At 2 pm on Sunday, February 15, Galileo’s birthday, Carnegie Science Center will unveil two prints of a new deep space image of the spiral galaxy Messier 101 created by combining the optical view from the Hubble Space Telescope, the infrared view from the Spitzer Space Telescope, and the image provided by the Chandra X-ray Observatory. One print will overlay the images captured by the three observatories while a matched trio of images of Messier 101 will show the separate images, illustrating the different wavelength views of the galaxy uncovered by each observatory.

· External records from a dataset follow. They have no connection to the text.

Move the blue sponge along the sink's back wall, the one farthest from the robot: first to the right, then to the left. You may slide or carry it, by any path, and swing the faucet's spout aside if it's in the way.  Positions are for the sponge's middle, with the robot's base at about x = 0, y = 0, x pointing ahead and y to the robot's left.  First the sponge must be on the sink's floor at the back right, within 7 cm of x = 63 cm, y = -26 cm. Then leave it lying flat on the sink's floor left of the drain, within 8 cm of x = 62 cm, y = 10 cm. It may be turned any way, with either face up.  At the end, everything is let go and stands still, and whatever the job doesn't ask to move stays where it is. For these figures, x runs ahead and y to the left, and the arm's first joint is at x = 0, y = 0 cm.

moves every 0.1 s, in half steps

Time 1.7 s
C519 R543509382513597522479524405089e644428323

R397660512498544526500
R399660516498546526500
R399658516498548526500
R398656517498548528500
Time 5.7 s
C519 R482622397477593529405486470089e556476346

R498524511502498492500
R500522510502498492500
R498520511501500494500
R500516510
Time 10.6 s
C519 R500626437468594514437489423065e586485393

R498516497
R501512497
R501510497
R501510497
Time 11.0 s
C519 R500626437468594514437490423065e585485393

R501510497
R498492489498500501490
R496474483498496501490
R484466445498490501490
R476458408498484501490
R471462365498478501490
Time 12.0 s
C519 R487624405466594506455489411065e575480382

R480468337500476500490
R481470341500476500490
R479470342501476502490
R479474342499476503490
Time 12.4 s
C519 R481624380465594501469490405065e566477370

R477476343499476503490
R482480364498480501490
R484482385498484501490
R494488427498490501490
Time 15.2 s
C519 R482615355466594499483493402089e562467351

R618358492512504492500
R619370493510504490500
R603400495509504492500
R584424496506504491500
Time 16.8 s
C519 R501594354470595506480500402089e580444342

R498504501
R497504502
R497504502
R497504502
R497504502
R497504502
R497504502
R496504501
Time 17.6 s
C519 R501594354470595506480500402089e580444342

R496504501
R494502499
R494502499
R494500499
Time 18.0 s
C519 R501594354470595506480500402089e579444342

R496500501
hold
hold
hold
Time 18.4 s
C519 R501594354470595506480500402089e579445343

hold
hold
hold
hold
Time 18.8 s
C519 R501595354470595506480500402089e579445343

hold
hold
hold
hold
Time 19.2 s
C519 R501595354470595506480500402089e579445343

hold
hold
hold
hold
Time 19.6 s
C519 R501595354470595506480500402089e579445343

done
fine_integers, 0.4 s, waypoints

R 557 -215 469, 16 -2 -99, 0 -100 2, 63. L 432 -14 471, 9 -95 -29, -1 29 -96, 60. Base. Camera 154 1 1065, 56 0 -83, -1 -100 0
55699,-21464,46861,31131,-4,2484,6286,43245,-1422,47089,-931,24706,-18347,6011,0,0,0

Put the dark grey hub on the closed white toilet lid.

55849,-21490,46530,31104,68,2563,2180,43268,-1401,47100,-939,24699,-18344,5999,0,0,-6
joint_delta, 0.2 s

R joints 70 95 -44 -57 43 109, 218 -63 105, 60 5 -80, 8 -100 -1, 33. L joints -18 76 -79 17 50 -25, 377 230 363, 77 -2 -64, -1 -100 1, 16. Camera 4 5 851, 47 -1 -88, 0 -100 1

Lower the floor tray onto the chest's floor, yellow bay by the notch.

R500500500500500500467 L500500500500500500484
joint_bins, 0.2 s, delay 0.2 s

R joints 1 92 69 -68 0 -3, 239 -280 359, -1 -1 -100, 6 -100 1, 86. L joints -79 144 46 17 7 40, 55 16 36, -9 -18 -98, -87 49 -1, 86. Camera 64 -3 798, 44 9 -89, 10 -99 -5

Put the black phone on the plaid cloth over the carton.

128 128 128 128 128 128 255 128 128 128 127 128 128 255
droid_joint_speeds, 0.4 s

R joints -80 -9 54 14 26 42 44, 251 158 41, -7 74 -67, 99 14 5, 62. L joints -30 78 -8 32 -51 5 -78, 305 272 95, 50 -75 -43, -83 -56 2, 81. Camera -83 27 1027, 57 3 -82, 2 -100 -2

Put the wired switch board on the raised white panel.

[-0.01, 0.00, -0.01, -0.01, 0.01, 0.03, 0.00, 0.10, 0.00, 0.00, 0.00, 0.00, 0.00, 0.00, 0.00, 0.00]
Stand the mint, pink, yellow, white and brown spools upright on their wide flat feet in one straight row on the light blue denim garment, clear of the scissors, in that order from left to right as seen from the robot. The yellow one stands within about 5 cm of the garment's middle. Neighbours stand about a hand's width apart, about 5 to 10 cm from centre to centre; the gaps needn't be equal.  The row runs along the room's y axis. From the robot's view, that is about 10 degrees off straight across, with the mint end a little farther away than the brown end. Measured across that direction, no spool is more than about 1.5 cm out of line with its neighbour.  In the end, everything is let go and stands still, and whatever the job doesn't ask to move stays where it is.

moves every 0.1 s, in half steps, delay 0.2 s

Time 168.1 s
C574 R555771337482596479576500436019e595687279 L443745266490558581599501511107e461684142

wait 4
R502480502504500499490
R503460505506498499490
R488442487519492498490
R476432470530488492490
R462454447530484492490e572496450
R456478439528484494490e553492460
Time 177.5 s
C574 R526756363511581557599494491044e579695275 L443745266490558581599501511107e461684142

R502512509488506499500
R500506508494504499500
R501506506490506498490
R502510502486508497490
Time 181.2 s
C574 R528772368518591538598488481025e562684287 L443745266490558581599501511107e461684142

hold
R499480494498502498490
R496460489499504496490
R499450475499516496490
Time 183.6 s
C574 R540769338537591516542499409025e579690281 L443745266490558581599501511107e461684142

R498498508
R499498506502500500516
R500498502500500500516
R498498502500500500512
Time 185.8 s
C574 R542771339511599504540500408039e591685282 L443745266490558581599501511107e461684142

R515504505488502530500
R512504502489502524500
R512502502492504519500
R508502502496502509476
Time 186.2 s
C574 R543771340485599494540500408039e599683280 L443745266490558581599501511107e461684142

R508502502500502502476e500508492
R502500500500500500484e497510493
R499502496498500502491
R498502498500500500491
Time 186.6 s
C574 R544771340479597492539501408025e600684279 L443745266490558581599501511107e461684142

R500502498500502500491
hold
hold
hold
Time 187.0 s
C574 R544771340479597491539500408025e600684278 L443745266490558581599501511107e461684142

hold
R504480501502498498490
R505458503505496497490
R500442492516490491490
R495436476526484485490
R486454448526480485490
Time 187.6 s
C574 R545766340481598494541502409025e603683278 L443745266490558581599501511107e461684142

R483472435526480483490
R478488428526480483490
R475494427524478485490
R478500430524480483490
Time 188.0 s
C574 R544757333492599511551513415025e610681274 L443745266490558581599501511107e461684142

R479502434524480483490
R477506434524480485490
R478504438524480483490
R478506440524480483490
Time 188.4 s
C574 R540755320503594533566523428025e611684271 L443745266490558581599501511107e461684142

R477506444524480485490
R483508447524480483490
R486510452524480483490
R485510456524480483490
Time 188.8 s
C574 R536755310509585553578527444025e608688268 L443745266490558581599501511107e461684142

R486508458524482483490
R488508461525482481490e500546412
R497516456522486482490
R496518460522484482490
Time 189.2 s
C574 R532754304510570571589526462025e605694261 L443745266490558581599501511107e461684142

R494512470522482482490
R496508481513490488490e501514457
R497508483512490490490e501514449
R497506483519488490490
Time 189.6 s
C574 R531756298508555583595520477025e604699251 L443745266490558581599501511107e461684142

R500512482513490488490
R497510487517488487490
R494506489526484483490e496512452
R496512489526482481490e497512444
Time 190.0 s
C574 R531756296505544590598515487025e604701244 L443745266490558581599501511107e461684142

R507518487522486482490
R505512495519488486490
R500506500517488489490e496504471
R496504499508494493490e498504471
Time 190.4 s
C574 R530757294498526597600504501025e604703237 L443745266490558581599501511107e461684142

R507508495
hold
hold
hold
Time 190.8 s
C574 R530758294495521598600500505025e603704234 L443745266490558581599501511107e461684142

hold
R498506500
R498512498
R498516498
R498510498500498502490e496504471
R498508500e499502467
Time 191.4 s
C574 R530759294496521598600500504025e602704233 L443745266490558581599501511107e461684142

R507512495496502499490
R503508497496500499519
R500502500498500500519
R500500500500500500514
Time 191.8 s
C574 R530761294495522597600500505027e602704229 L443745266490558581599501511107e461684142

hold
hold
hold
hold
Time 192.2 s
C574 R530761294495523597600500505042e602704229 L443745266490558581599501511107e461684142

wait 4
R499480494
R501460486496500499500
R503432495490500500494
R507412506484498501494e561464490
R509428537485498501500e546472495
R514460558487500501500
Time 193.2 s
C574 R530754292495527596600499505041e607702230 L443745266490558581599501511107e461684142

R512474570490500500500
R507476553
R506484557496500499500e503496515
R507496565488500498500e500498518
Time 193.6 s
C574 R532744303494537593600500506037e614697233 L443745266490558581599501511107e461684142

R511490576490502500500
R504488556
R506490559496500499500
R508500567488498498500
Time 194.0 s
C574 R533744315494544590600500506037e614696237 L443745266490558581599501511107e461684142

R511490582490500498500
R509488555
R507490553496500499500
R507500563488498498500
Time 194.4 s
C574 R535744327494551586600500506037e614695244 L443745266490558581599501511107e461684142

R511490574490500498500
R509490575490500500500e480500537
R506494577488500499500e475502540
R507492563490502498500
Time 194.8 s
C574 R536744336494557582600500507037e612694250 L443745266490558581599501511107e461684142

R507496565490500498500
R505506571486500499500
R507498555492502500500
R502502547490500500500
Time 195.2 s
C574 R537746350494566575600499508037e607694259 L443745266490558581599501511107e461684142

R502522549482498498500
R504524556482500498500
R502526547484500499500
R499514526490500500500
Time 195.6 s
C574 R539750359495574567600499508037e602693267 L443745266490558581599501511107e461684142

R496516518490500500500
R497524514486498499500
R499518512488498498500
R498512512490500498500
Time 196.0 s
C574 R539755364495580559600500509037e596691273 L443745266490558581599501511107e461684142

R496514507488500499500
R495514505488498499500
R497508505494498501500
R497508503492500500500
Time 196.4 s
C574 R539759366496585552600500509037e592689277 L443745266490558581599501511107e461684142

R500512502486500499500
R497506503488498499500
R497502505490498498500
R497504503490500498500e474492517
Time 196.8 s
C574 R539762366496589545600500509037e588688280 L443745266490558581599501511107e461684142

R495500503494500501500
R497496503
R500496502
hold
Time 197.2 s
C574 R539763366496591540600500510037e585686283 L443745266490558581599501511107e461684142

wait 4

“These images provided by NASA give us yet another tool to use in inspiring our visitors to explore astronomy, whether as a hobby or for the myriad of science careers revolving around astronomy,” said John Radzilowicz, Carnegie Science Center Director of Visitor Experience and University of Pittsburgh astronomy professor. “Thousands of professionals from around the world use these telescopes on a daily basis to explore the universe, and these images provide our visitors a look at the amazing images researchers and astronomers see every day.”
Messier 101 is a face-on spiral galaxy about 22 million light-years away in the constellation Ursa Major. It is in many ways similar to, but larger than, our own Milky Way galaxy. Hubble’s visible-light view shows off the swirls of bright stars and glowing gas that give the galaxy its nickname the Pinwheel Galaxy. In contrast, Spitzer’s infrared-light image sees into the spiral arms and reveals the glow of dust lanes where dense clouds can collapse to form new stars. Chandra’s X-ray picture uncovers the high-energy features in the galaxy, such as remnants of exploded stars or matter zooming around black holes. The juxtaposition of observations from these three telescopes provides an in-depth view of the galaxy for both astronomers and the public.
“The amazing scientific discoveries made by Galileo four centuries ago are continued today by scientists using NASA’s space observatories,” says Dr. Denise Smith, the unveiling Project Manager at the Space Telescope Science Institute in Baltimore, Md. “NASA’s Great Observatories are distributing huge prints of spectacular images so that the public can share in the exploration and wonder of the universe.”
The International Year of Astronomy Great Observatories Image Unveiling is supported by the NASA Science Mission Directorate Astrophysics Division. The project is a collaboration between the Space Telescope Science Institute, the Spitzer Science Center, and the Chandra X-ray Center.